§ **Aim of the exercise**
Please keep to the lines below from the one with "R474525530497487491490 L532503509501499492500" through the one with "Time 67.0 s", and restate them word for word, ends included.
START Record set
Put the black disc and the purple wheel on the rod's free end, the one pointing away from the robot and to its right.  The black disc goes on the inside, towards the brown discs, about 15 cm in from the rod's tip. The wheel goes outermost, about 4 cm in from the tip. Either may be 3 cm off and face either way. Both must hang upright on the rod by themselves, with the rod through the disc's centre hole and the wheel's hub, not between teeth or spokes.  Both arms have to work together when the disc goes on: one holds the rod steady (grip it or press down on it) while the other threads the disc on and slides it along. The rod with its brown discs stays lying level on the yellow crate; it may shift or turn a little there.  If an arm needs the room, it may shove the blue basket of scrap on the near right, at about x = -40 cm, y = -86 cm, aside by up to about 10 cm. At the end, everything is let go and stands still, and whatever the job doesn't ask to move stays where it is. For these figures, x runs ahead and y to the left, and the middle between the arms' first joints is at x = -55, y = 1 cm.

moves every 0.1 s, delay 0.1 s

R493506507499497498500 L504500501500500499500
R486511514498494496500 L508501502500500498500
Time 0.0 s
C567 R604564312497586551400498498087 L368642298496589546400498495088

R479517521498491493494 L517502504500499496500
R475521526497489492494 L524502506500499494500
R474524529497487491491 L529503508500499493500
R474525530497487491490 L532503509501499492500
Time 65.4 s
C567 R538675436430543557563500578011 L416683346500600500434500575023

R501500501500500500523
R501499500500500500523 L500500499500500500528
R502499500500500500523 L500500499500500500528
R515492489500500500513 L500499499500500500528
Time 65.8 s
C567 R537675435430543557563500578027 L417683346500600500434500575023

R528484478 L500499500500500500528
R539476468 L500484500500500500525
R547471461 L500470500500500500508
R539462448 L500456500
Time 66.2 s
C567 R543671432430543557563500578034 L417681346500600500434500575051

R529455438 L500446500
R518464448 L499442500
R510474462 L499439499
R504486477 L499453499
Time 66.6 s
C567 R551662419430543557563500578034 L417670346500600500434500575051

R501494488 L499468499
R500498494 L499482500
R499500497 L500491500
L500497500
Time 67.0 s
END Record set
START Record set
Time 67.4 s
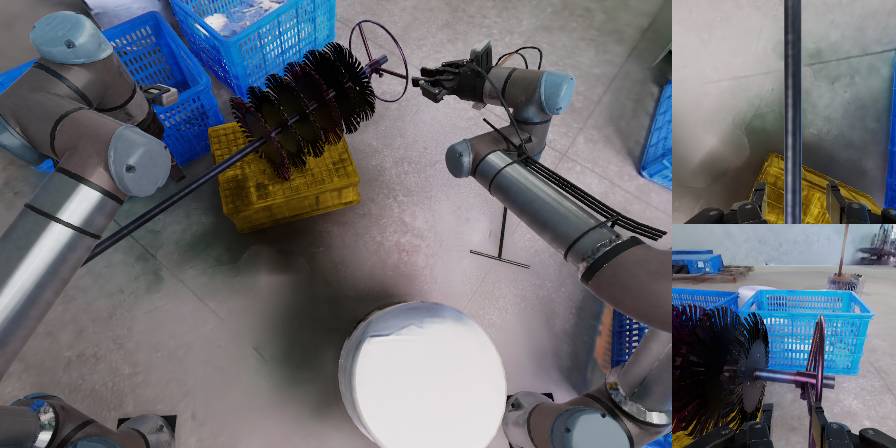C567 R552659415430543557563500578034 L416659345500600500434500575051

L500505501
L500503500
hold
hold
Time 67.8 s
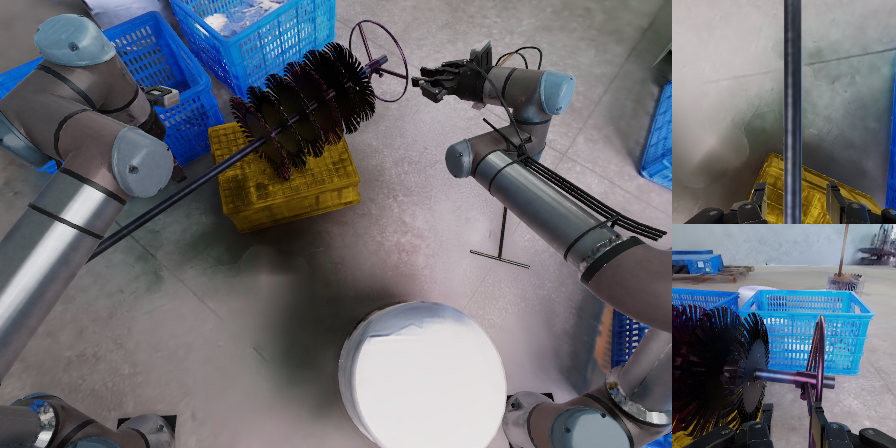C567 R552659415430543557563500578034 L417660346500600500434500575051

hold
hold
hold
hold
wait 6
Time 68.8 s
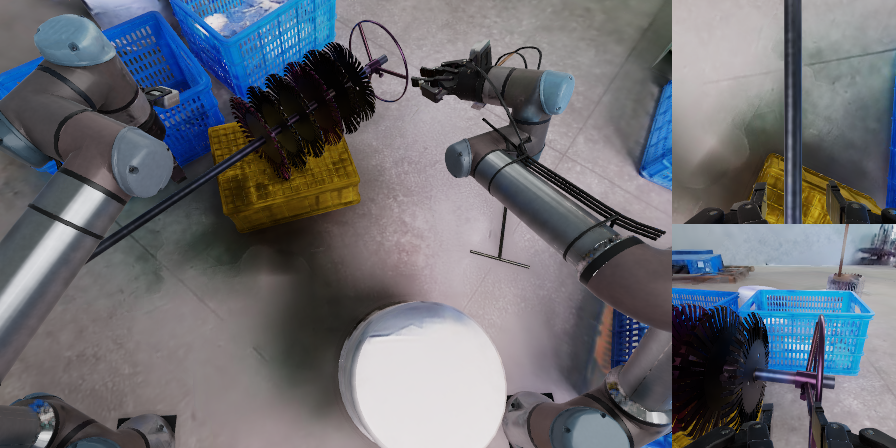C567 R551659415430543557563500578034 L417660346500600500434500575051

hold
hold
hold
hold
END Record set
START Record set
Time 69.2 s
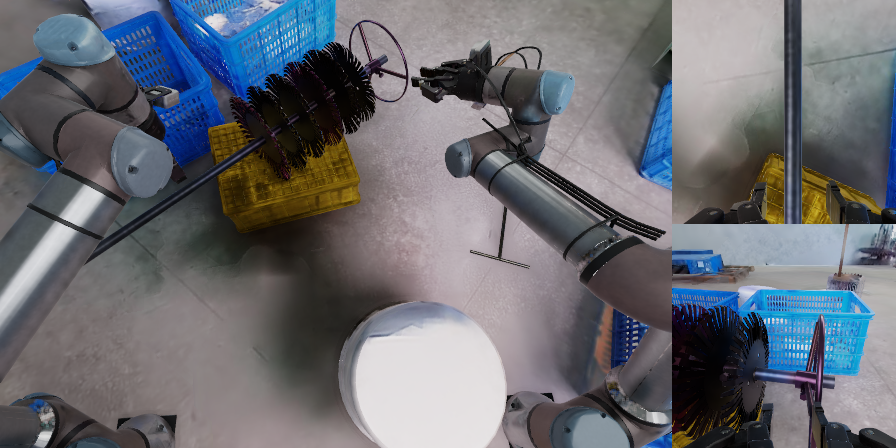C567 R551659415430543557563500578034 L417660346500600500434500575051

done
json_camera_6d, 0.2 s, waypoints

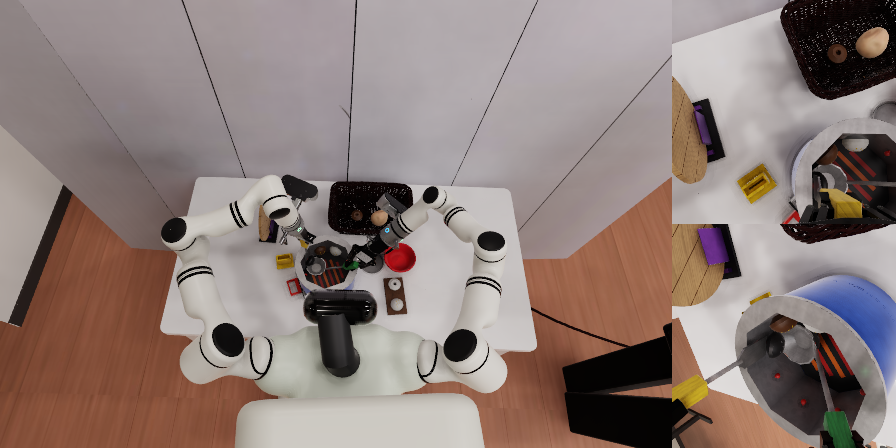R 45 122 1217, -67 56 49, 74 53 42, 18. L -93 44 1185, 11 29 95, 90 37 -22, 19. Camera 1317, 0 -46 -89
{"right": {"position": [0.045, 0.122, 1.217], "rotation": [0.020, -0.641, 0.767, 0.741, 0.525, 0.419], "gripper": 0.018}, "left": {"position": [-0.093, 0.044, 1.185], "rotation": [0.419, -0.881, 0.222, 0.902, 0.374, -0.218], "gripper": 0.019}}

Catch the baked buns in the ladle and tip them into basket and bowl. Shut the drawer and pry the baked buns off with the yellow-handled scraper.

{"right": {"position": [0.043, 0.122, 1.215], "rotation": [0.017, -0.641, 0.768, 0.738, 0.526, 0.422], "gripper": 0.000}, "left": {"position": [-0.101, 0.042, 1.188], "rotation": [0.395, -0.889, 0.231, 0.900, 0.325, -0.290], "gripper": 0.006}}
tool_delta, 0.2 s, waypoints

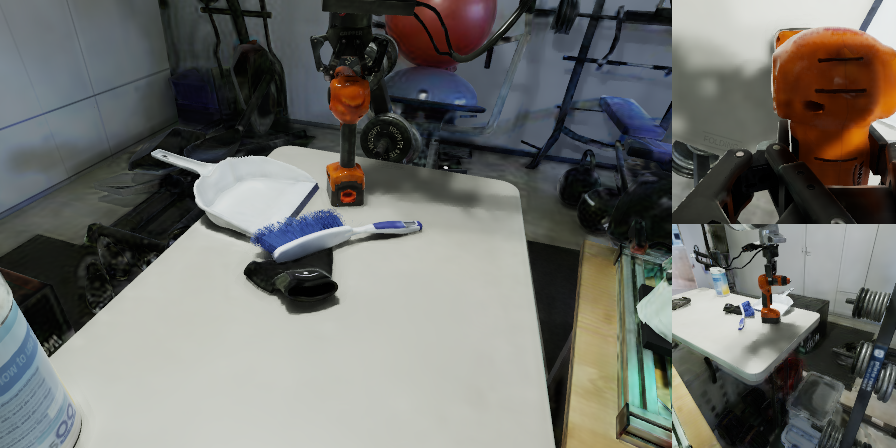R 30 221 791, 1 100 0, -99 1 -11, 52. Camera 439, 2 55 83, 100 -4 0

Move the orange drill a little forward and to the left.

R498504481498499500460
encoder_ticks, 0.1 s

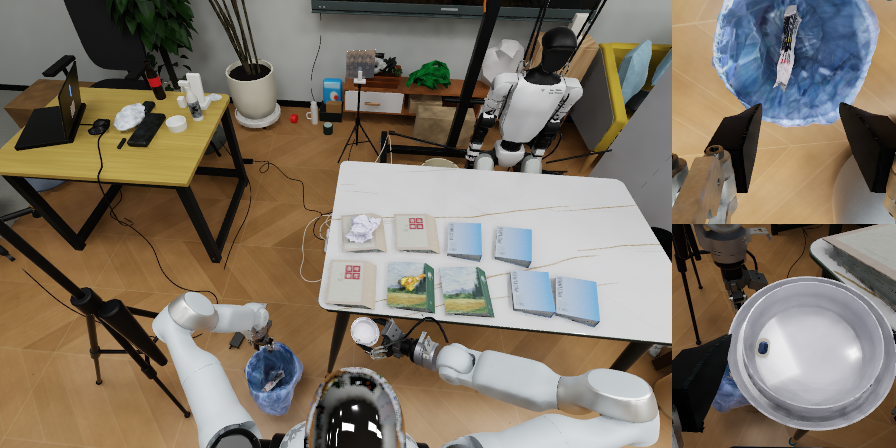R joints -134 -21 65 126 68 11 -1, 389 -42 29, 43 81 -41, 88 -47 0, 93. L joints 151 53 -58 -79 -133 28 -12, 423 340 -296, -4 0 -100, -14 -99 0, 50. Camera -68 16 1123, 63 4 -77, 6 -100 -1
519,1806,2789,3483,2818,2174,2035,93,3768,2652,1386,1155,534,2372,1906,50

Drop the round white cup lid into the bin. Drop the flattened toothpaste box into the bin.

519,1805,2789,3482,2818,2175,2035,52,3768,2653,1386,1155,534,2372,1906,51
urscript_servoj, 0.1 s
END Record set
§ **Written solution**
R474525530497487491490 L532503509501499492500
Time 65.4 s
C567 R538675436430543557563500578011 L416683346500600500434500575023

R501500501500500500523
R501499500500500500523 L500500499500500500528
R502499500500500500523 L500500499500500500528
R515492489500500500513 L500499499500500500528
Time 65.8 s
C567 R537675435430543557563500578027 L417683346500600500434500575023

R528484478 L500499500500500500528
R539476468 L500484500500500500525
R547471461 L500470500500500500508
R539462448 L500456500
Time 66.2 s
C567 R543671432430543557563500578034 L417681346500600500434500575051

R529455438 L500446500
R518464448 L499442500
R510474462 L499439499
R504486477 L499453499
Time 66.6 s
C567 R551662419430543557563500578034 L417670346500600500434500575051

R501494488 L499468499
R500498494 L499482500
R499500497 L500491500
L500497500
Time 67.0 s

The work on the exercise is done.